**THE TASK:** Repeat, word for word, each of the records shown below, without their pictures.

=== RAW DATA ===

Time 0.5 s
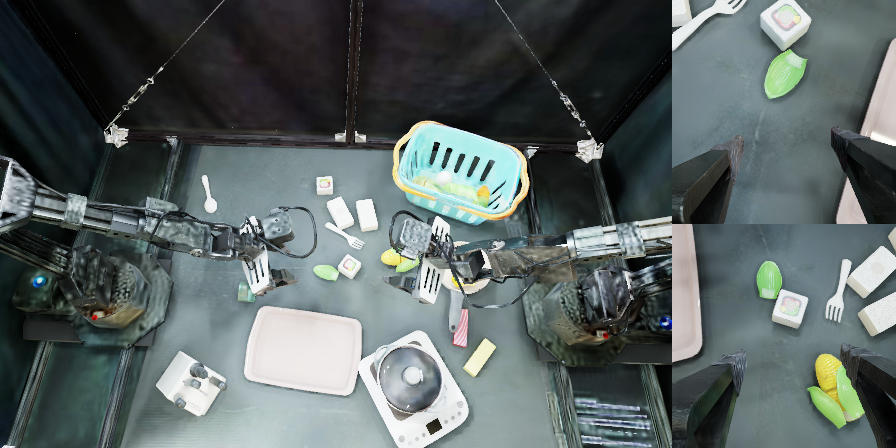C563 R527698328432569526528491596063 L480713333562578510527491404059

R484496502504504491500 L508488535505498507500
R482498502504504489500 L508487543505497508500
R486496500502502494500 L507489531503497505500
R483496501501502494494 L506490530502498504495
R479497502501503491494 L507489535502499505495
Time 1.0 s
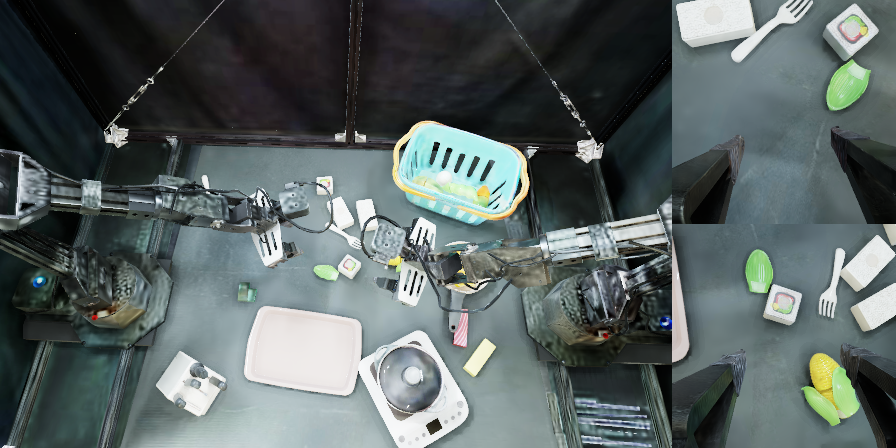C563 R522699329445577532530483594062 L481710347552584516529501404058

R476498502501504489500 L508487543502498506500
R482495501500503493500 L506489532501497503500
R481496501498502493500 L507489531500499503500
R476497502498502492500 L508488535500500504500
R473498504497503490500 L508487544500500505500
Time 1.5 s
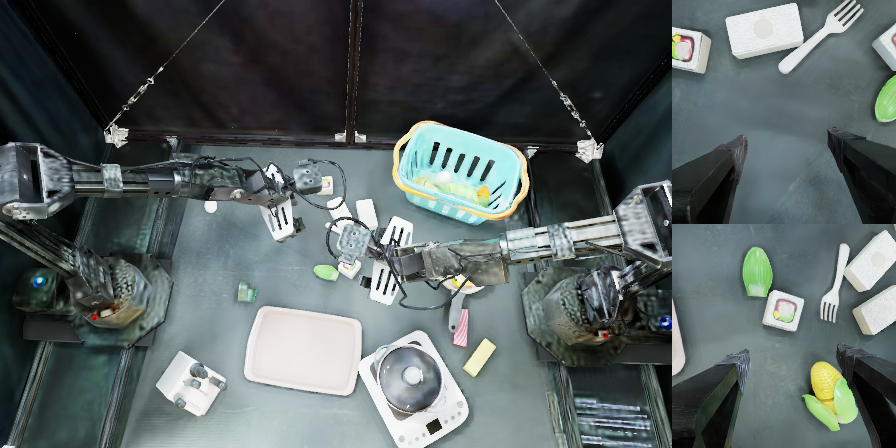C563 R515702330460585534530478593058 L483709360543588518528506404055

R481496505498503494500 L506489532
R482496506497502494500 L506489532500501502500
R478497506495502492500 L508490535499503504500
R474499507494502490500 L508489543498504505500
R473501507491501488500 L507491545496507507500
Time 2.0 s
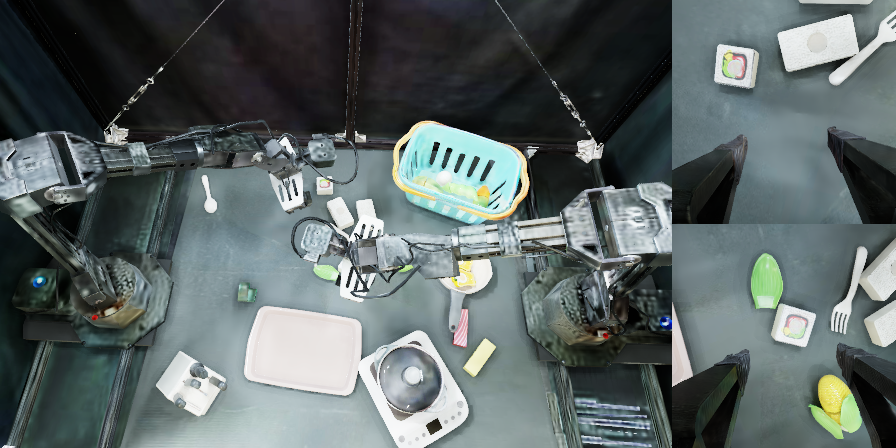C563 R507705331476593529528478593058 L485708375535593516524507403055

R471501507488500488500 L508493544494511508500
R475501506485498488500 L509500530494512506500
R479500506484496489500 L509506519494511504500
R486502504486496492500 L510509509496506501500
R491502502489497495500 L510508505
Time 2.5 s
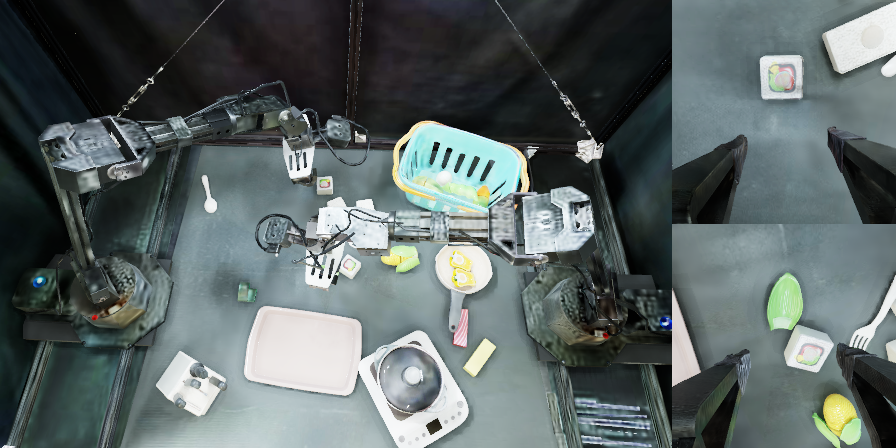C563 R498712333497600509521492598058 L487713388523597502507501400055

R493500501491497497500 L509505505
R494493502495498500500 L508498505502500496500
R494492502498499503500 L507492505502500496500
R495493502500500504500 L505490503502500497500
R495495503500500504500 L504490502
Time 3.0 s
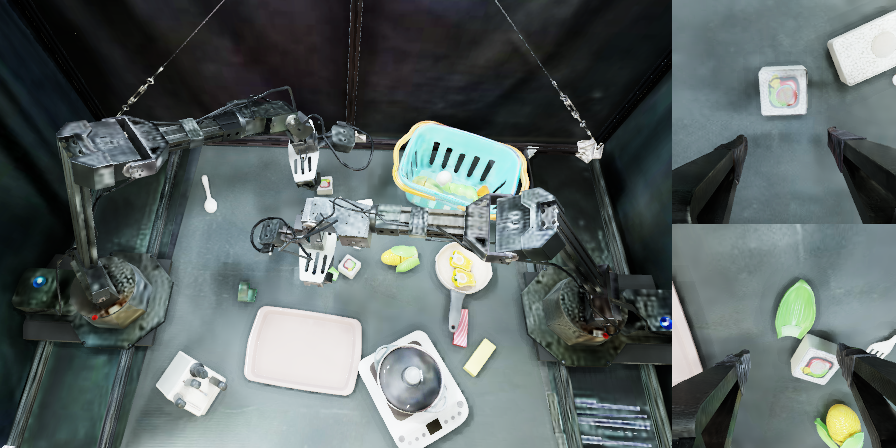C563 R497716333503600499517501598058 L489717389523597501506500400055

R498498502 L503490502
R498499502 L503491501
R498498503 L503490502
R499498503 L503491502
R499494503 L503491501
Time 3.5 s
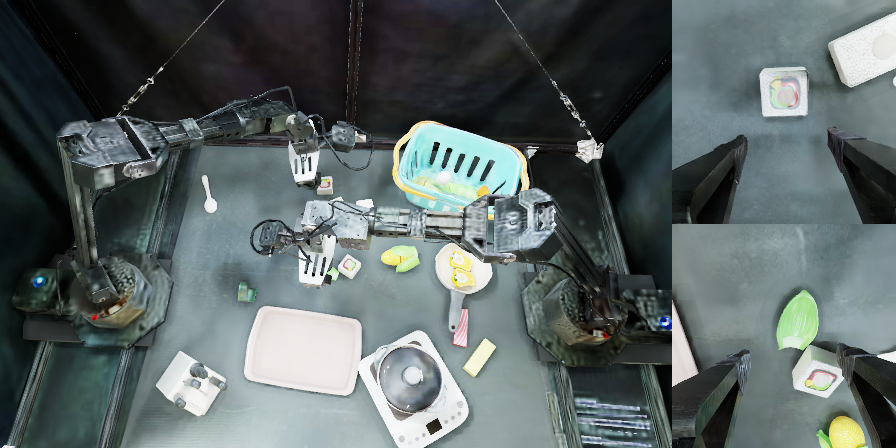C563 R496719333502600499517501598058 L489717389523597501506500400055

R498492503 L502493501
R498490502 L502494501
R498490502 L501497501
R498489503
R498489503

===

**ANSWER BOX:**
Time 0.5 s
C563 R527698328432569526528491596063 L480713333562578510527491404059

R484496502504504491500 L508488535505498507500
R482498502504504489500 L508487543505497508500
R486496500502502494500 L507489531503497505500
R483496501501502494494 L506490530502498504495
R479497502501503491494 L507489535502499505495
Time 1.0 s
C563 R522699329445577532530483594062 L481710347552584516529501404058

R476498502501504489500 L508487543502498506500
R482495501500503493500 L506489532501497503500
R481496501498502493500 L507489531500499503500
R476497502498502492500 L508488535500500504500
R473498504497503490500 L508487544500500505500
Time 1.5 s
C563 R515702330460585534530478593058 L483709360543588518528506404055

R481496505498503494500 L506489532
R482496506497502494500 L506489532500501502500
R478497506495502492500 L508490535499503504500
R474499507494502490500 L508489543498504505500
R473501507491501488500 L507491545496507507500
Time 2.0 s
C563 R507705331476593529528478593058 L485708375535593516524507403055

R471501507488500488500 L508493544494511508500
R475501506485498488500 L509500530494512506500
R479500506484496489500 L509506519494511504500
R486502504486496492500 L510509509496506501500
R491502502489497495500 L510508505
Time 2.5 s
C563 R498712333497600509521492598058 L487713388523597502507501400055

R493500501491497497500 L509505505
R494493502495498500500 L508498505502500496500
R494492502498499503500 L507492505502500496500
R495493502500500504500 L505490503502500497500
R495495503500500504500 L504490502
Time 3.0 s
C563 R497716333503600499517501598058 L489717389523597501506500400055

R498498502 L503490502
R498499502 L503491501
R498498503 L503490502
R499498503 L503491502
R499494503 L503491501
Time 3.5 s
C563 R496719333502600499517501598058 L489717389523597501506500400055

R498492503 L502493501
R498490502 L502494501
R498490502 L501497501
R498489503
R498489503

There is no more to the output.